We next consider appellee's sole cross-point of error in which it requests this Court to sanction appellant for filing a patently frivolous appeal. The rules of appellate procedure provide that when an appellant has taken an appeal for delay and without sufficient cause, the court may award each prevailing appellee an amount not to exceed ten times the total taxable costs as damages against the appellant. TEX.R.APP. P. 84. Granting a sanction under this rule is within an appellate court's discretion, but should only be applied with prudence, caution, and after careful deliberation. Casteel-Diebolt v. Diebolt, 912 S.W.2d 302, 306 (Tex.App. Houston [14th Dist.] 1995, no writ). The focus of the test is whether appellant had a reasonable expectation of reversal or whether he merely pursued the appeal in bad faith. Id.

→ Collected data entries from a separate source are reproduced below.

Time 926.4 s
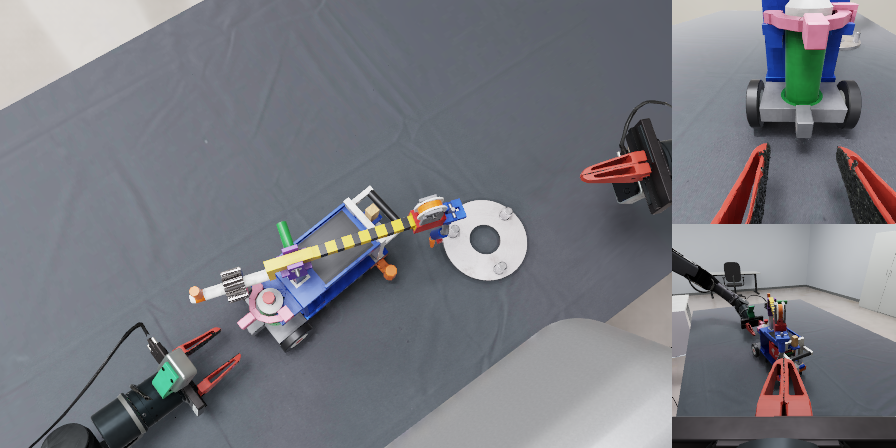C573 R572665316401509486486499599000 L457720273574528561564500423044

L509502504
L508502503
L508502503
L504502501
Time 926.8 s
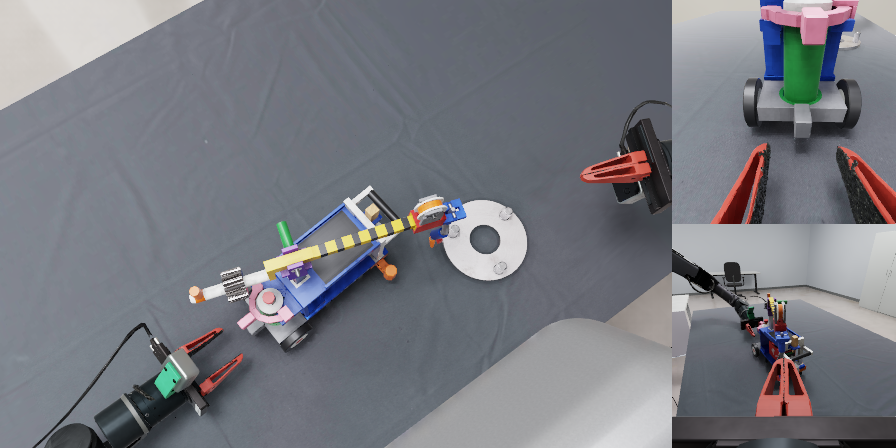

Some of the factors we consider when deciding whether to impose such a penalty against the appellant may include the failure to present a complete record,[3] the raising of certain issues for the first time on appeal,[4] the failure to file a response to a cross-point requesting sanctions,[5] and the filing of an inadequate appellate brief.[6] Here, as we have already mentioned, an incomplete record was presented. In addition, appellant devoted a large portion of his brief to arguing the unconstitutionality of Section 1.91 of the Texas Family Code, a matter not raised before the trial court. No response was filed to the appellee's cross-point requesting sanctions, and appellant's brief, the substance of which comprises no more than two double-spaced pages of argument and authority, lacked specific citations to the record. See TEX.R.APP. P. 74(f).

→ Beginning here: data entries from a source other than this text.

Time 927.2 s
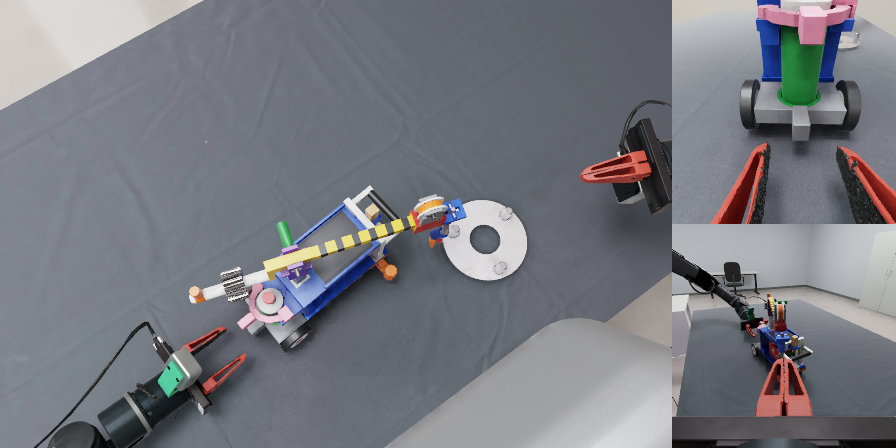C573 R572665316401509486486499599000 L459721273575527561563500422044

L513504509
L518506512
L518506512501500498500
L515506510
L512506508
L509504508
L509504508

We find from the record before us that the appeal in this cause was taken without sufficient cause and for the purpose of delay. Accordingly, we affirm the judgment of the trial court and impose sanctions under TEX. R.APP. P. 84 by awarding damages in the amount of $1,040 to appellee which is five times the taxable costs of the appeal.
NOTES
[1] We initially dismissed this appeal for want of jurisdiction on the grounds that appellant's motion for new trial was untimely. We held that because appellant had failed to tender the required filing fee before her motion for new trial was overruled by operation of law, the appellate timetable had not been extended. The Texas Supreme Court granted writ of error and reversed, holding that the conditional filing of the motion, without tender of the filing fee, was sufficient for purposes of extending the appellate timetable. Tate v. E.I. DuPont de Nemours & Co., 934 S.W.2d 83, 84 (Tex.1996). The court then remanded this case for consideration of appellant's points of error.
[2] Even appellant's own brief cites to her response to the appellee's first motion for summary judgment and the documents attached thereto.
[3] Anzilotti v. Gene D. Liggin, Inc., 899 S.W.2d 264, 269 (Tex.App.Houston [14th Dist.] 1995, no writ).
[4] Bradt v. West, 892 S.W.2d 56, 79 (Tex.App. Houston [1st Dist.] 1994, writ denied).
[5] Id.
[6] See Boudreaux Civic Ass'n v. Cox, 882 S.W.2d 543, 551 (Tex.App.Houston [1st Dist.] 1994, no writ).